We now focus on the case of Hafnian-based algorithms. The cost of calculating the relevant probabilities depends only on the number of photons detected. Calculating a photon-number probability $\text{Pr} (\overline{n})$ of a mixed state is roughly quadratically more expensive than calculating a pure state probability of an event with the same number of photons (51). However, the cost of sampling pure and mixed states is similar. This is because lossy GBS states are classical mixtures over a displacement parameter of pure Gaussian states. Therefore, it is possible to sample from a lossy state by sampling from the convex hull parametrized by the displacement parameter and then sampling from the pure state. Thus, sampling lossy GBS states has similar computational cost as sampling pure states with the same number of photons.

Likewise, for the TN-based algorithms, the cost for mixed state calculations would scale at least quadratically worse as compared to pure state calculations. This is because twice as many tensors are involved in a mixed state calculation, analogous to the quadratic overhead of keeping track of the density matrix as compared to a pure state. Note that for noisy RCS of qubits, one can trade fidelity for sampling speed (52). As opposed to GBS, this improvement is possible because in RCS, the amplitudes of the different Feynman-like paths that appear when slicing through two-body gates in the circuit are comparable. Moreover, this improvement is useful as long as the Schmidt-rank of the two-body gates used to generate entanglement is small, which is not the case for the beam splitter. Furthermore, the state vectors associated with two different paths are approximately orthogonal.

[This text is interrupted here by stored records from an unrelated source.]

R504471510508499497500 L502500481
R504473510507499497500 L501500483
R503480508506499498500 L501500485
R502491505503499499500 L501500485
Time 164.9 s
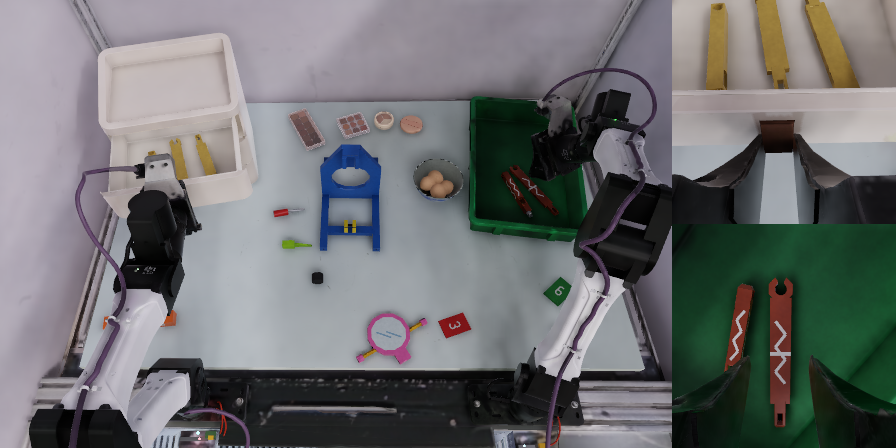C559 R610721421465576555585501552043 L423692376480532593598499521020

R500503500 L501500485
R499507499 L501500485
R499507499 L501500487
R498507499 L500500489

A final point of difference between our simulations and the actual experiment is that while our runtime estimates are for the calculation of the GBS probabilities, an actual experiment samples from this distribution. Despite this difference, our simulations allow a fair benchmarking of the quantum device because current state-of-the-art algorithms have similar complexities of sampling and calculating probabilities. We moreover give the classical adversary an extra advantage in that we allow it to assume that only pure-state output probabilities need to be calculated for sampling, as opposed to the quadratically slower mixed-state output probabilities since, as explained above, mixed-Gaussian states are convex mixtures of pure ones.

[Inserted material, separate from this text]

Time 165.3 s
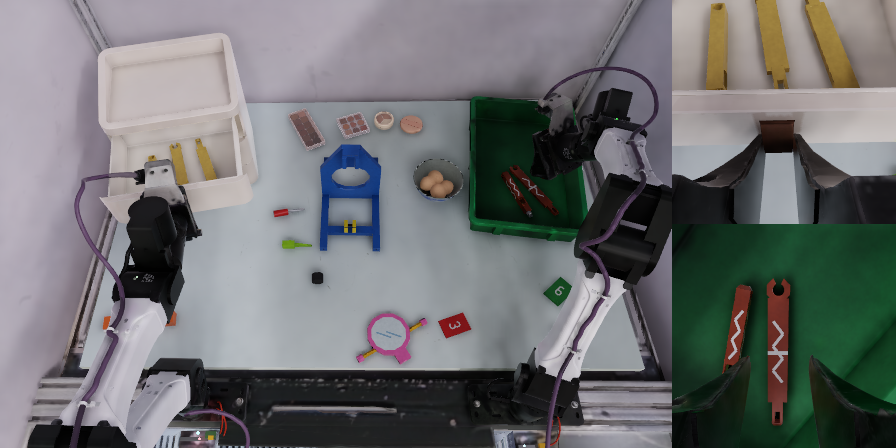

In summary, we provide maximal advantage to a classical adversary by choosing a low Fock cutoff, by performing pure state simulations with low photon numbers, and by estimating time for computation rather than sampling (which is at most polynomially slower using currently known methods). This advantage ensures that despite improvements in the classical algorithms, the space of parameters that are hard to simulate classically remains so.

Hafnian-based algorithms

Consider now the probability amplitudes of n-photon events by evaluating the Hafnian. Similar benchmarkings have been performed in the past for the calculation of permanents (53) (relevant to boson sampling) and Torontonians (54) (relevant to GBS with threshold detectors). For either of these two tasks, the time complexity of calculating a probability corresponding to an n-photon event scales like O(poly(n)2ⁿ), which is quadratically worse than for GBS, which scales as O(poly(n)2^n/2). For the case of boson sampling, this difference stems from the fact that any probability amplitude with n photons maps exactly to a GBS instance with 2n photons. For the case of threshold detection, it stems from the fact that one cannot assign probability amplitudes to a measurement that is not rank-1, like the positive operator-valued measure representing a “click,” which is a coarse-graining of all the projectors with nonzero photons. In any case, for either of these tasks, benchmarks up to n = 50 have been carried out requiring on the order of 2 hours for boson sampling using Tianhe-2 (53) and on the order of 20 hours for GBS with threshold detectors in Sunway TaihuLight (54).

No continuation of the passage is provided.